Twinkle Twinkle <em>Little</em> Star...

by Andre on 25 December 2005

…How I strongly suspect that you’re a single fluorescently labeled protein. I sometimes think I’m doing astronomy instead of biophysics when I see the type of data we collect. The movie shown here is a sequence of TIRFM images from single titin molecules adsorbed on a surface. TIRFM, short for total internal reflection fluorescence microscopy, is a technique that takes advantage of some neat physics to observe biology at its finest scales. Let me explain.
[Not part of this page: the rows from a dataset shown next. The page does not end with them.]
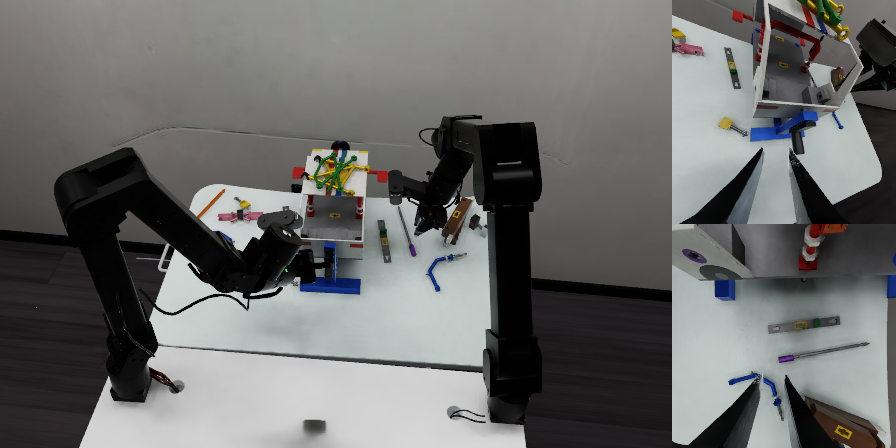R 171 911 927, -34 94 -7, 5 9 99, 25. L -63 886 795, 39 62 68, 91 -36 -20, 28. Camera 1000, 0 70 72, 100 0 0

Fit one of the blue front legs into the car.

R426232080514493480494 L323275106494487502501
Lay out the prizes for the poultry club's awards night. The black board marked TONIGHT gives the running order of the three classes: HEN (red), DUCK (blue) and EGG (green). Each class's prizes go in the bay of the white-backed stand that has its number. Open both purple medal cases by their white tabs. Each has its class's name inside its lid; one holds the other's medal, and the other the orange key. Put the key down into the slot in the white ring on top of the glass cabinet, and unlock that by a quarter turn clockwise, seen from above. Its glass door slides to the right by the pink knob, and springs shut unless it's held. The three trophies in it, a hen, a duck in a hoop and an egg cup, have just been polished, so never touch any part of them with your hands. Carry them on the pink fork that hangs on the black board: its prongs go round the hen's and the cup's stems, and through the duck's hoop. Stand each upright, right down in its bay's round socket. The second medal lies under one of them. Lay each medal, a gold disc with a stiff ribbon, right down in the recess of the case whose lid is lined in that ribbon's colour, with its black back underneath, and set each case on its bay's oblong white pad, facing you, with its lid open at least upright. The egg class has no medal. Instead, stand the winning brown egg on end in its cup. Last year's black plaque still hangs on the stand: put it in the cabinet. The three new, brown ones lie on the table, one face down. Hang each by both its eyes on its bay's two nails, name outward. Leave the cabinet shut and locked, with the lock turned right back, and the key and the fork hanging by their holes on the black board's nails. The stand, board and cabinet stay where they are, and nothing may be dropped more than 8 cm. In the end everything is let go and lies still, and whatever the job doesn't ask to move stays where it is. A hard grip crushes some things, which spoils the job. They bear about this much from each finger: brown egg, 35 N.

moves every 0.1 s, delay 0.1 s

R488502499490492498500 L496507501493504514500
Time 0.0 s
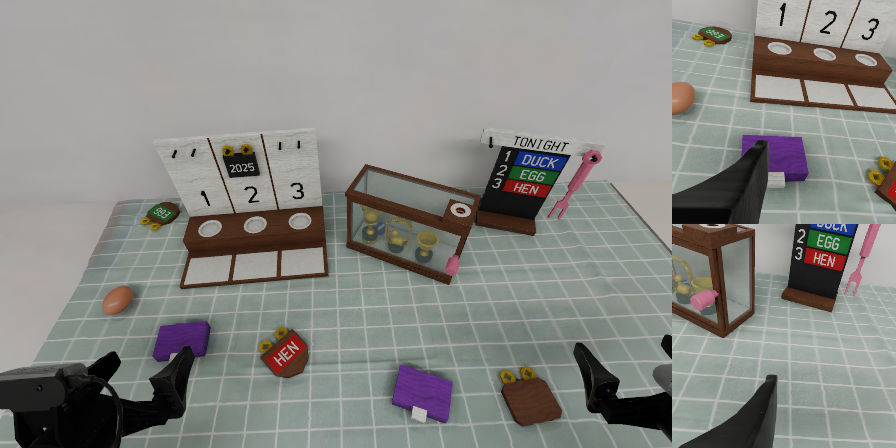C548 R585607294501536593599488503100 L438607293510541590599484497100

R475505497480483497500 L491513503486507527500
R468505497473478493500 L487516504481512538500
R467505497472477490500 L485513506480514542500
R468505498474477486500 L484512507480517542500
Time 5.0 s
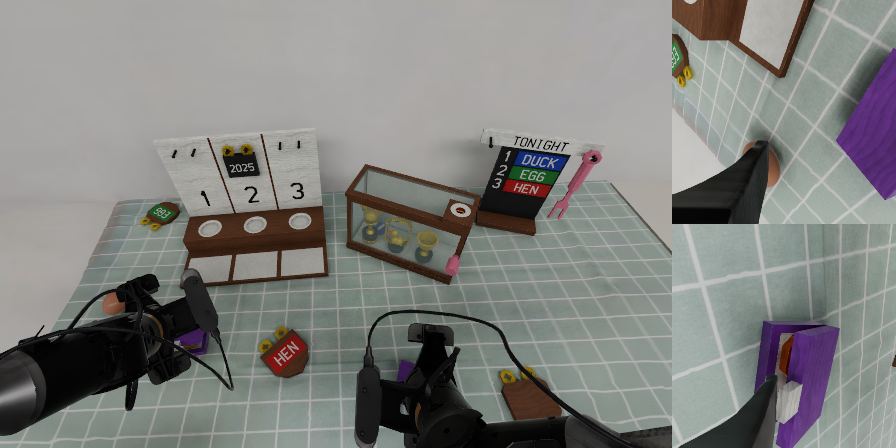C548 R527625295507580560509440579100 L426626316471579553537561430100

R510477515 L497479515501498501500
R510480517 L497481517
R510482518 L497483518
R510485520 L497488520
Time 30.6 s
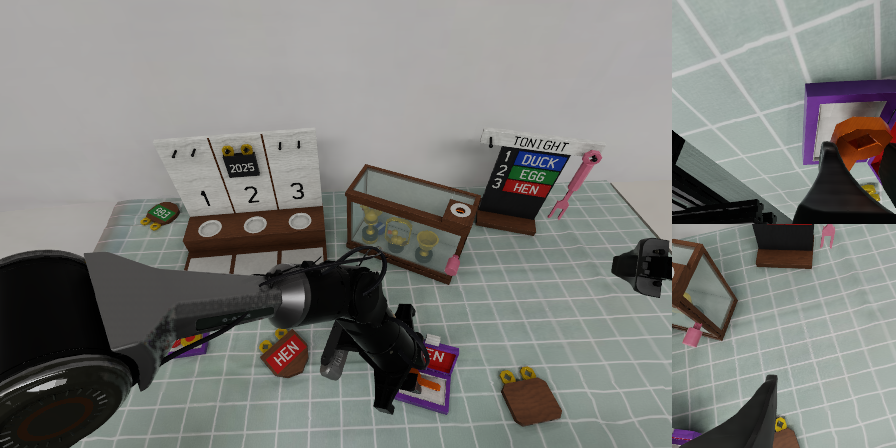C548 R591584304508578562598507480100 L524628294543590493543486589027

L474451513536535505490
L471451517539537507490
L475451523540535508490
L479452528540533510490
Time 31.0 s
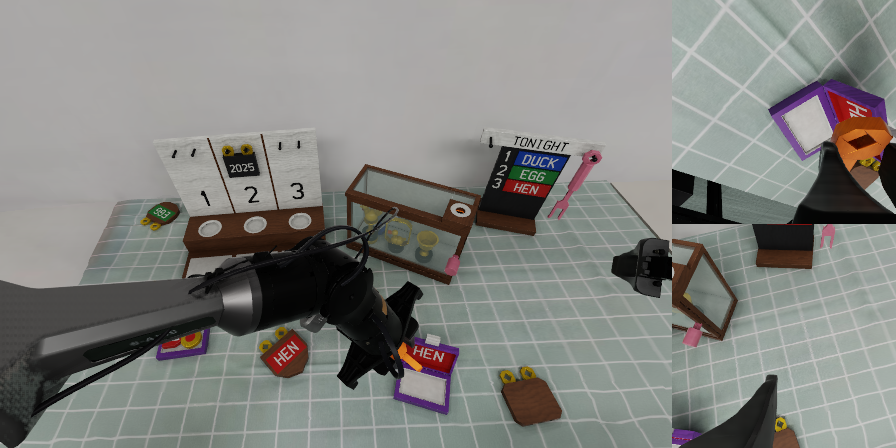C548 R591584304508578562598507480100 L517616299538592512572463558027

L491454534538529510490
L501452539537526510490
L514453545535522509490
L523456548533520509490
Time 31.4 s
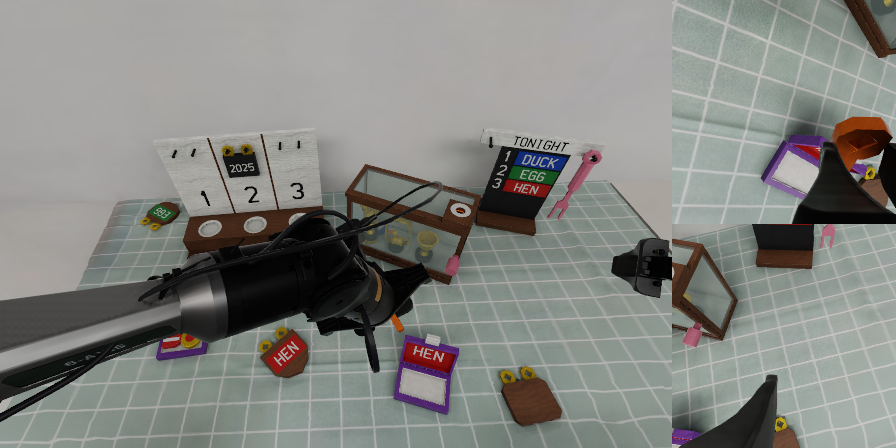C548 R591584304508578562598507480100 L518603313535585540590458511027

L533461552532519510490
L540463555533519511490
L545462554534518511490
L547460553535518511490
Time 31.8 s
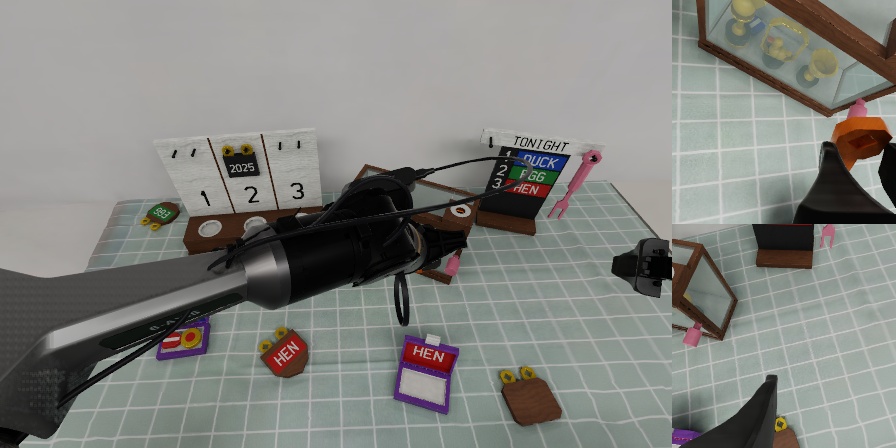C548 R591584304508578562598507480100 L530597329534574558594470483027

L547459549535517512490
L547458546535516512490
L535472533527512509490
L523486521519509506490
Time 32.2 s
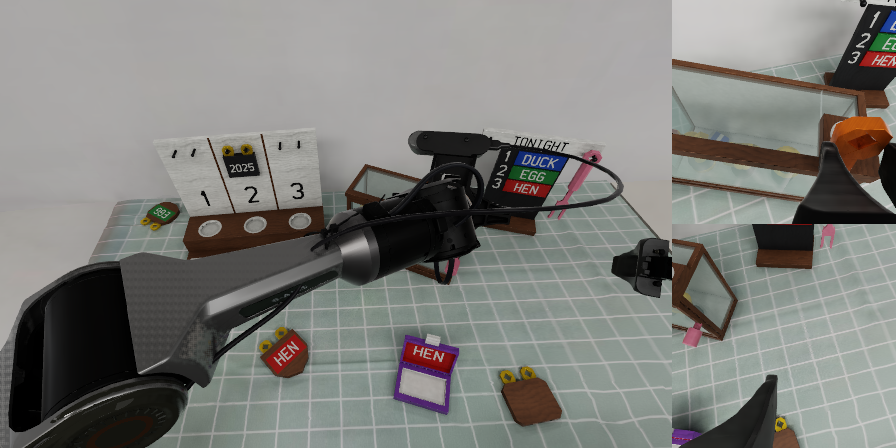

When light hits an interface between two materials, in our case glass and water, under certain conditions it will be entirely reflected at that interface. One way to figure out these conditions is by solving Maxwell’s equations for a propagating wave and applying the appropriate boundary conditions. Part of the result is Snell’s Law, which you could also derive using Fermat’s interesting principle. Either way, you’ll find that when the light is incident on the interface from the higher refractive index side, there is some critical angle above which no light propagates through the interface. Now for the neat physics. Although there is no propagating light on the other side of the interface, the electric field is not zero: there’s an exponentially decaying evanescent field and it’s this field that we use to excite the fluorophores.

One of the key features of this field is that it decays very quickly. The result is that only fluorophores within a few hundred nanometers of the surface get excited thus reducing the unwanted fluorescence from the rest of the sample. In fact, the background is cut down sufficiently to observe the fluorescence from individual molecules on the surface. The principle and some applications are outlined on many microscope manufacturers’ websites like Olympus, Nikon, and Zeiss. You can also find some image galleries with some impressive multicoloured shots of cells’ otherwise private parts.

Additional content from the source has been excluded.